Tales of the Greco-Persian Wars are full of secret messages, not least the story of Histiaeus, a commander who, according to Herodotus, shaved the head of his favourite slave and had it tattooed with a message urging revolution in the Anatolian city of Miletus. When the slave’s hair grew back he was dispatched to the city, with the instructions that the recipient should shave his head again to read the message.
Such extreme measures were taken due to the fear of government surveillance. From the very beginning, cryptography has been both a military technology and a tool for undermining existing powers.
Cryptography’s military value is double-edged, of course. Like other weapons, its effectiveness depends on the ability of one side to outgun the other. For a long time, this balance mostly held, with efforts to crack the secrets of the enemy forming long-running and fascinating backstories to many conventional conflicts. It was an act of decryption that brought the United States into the First World War, when British intelligence services decoded the infamous Zimmermann Telegram of January 1917 proposing an alliance between Germany and Mexico. In the closing months of the war, the cracking of Germany’s ADFGVX cipher enabled the Allies to stave off a final German offensive on Paris.
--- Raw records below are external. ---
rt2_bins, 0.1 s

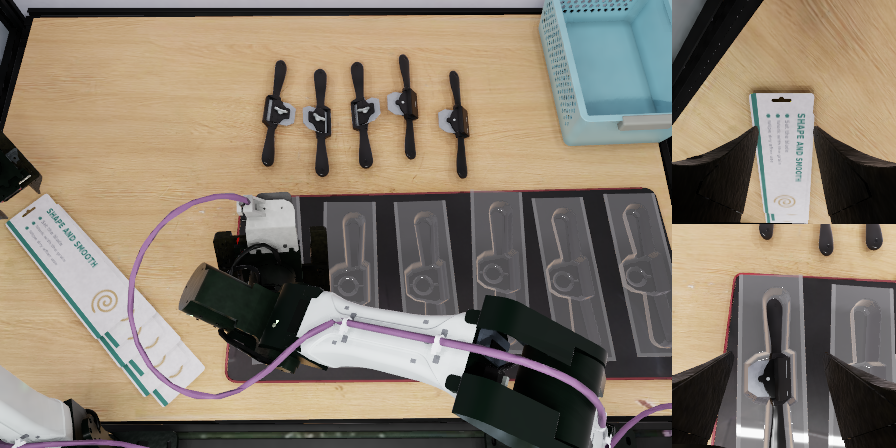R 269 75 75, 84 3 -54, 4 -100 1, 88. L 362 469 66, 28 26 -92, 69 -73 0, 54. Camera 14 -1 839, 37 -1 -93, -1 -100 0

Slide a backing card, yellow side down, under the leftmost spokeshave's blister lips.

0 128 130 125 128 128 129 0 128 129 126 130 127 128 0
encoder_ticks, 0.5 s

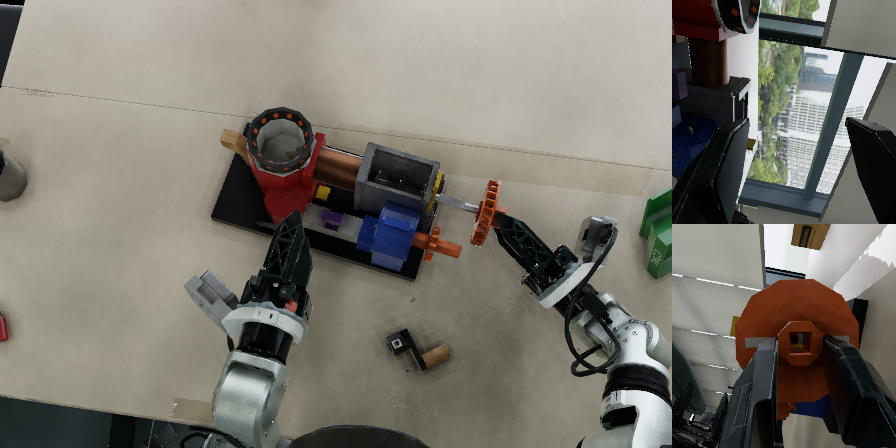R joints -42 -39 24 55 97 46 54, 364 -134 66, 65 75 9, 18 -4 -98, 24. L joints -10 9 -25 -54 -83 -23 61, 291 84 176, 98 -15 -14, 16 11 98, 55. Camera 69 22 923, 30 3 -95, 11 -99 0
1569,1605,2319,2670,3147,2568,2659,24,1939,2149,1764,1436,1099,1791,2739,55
Cryptography was first mass-manufactured in the Second World War, in the form of the Third Reich’s Enigma machines, and then digitised in the form of the Colossus, the world’s first programmable electronic computer, which was developed at Bletchley Park to break the German military’s Lorenz cipher. The wild invention and ultimate success of the Bletchley code-breakers over their Nazi adversaries can be read as the first of many instances of the digital overcoming the physical; the German’s Lorenz SZ42 machine was a massive, complex contraption of rotating cogs and wheels that defied code-breakers for years. By the end of the war, it was completely readable by the Colossus, an electronic machine.
The secrecy around the Colossus itself meant that its existence had little influence on future computer design, but it marks the point at which cryptography changed radically in nature – because what is digital is ultimately distributable.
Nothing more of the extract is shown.